Let’s take a look at the future, how do you see the subject evolve?
JG: Open Science is reality, although not to the same degree in all fields. I think the significance of Open Science for scientific progress will increase even more. An important point in this context is the role of Open Science contributions in application and promotion processes. Higher education policy needs to reflect more on this and we as scientists must also change our attitudes. In economics at least we reduce research output to journal publications. I believe that’s already an anachronism. Someone who has developed and curates a dataset which is used in thousands of papers obviously makes a scientific contribution. It’s not obvious to me why such people should have to justify themselves compared to someone who has published an article in American Economic Review that has been cited ten times in three years. Science generally takes place and communicates today in many channels. Our research evaluation is still very much focused on journal publications as the undisputed main channel. I am optimistic that this will change in the future, although it may require a nudge from higher education policy.

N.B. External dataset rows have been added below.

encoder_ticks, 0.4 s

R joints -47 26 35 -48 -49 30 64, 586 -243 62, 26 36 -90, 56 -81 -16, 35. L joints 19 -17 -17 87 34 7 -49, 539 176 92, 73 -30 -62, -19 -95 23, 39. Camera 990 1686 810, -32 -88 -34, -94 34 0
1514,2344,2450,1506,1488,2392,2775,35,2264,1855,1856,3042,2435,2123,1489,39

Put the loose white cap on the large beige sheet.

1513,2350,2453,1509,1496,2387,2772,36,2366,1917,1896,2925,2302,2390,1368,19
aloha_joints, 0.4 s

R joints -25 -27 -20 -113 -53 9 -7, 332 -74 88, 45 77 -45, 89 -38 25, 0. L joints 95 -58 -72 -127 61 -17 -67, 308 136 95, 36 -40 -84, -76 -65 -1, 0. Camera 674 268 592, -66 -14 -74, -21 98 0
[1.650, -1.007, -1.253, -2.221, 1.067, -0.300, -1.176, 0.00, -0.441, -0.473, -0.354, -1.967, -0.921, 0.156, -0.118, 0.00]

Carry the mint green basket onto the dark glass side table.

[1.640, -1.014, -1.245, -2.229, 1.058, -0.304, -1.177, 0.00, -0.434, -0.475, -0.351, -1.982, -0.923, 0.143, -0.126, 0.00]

What also matters to me is the “decommercialising” of data, especially in the area of business. Right now we have the paradox situation that companies are legally obliged to provide comprehensive financial data. The obligation and the right to disseminate these data has been transferred by the Federal Ministry of Justice to a private publisher. The consequence is that scientific use of these data is only possible if you buy a commercial licence and the ministry itself must hand over much money to buy back the data of their companies from a commercial data provider. Such commercial property rights inhibit science and are poison for scientific inclusiveness. My hope is that institutions such as the German Data Forum and the newly established National Research Data Infrastructure will increase their activities in this field and cooperate with the legislative powers to develop wise regulations that protect the individual right to informational autonomy on the one hand, but also make the public data stock available for Open Science projects on the other.
Dr Doreen Siegfried asked the questions.
About Professor Joachim Gassen
Professor Joachim Gassen has been professor of accounting and auditing at Humboldt University in Berlin since 2006. Since 2019, he has also been Distinguished Affiliated Professor at European School of Management and Technology in Berlin. He is deputy speaker of the transregional Collaborative Research Centre TRR 266 “Accounting for Transparency”. A team of more than 100 researchers studies how accounting and taxation affect the transparency of companies and what the effects on the economy and society are. In this alliance Joachim Gassen heads the Open Science Data Center which aims to contribute with concrete projects to making economic research more transparent, more cooperative and more inclusive. Joachim Gassen offers courses in Open Science methodology for the PhD programmes of the German Academic Association for Business Research.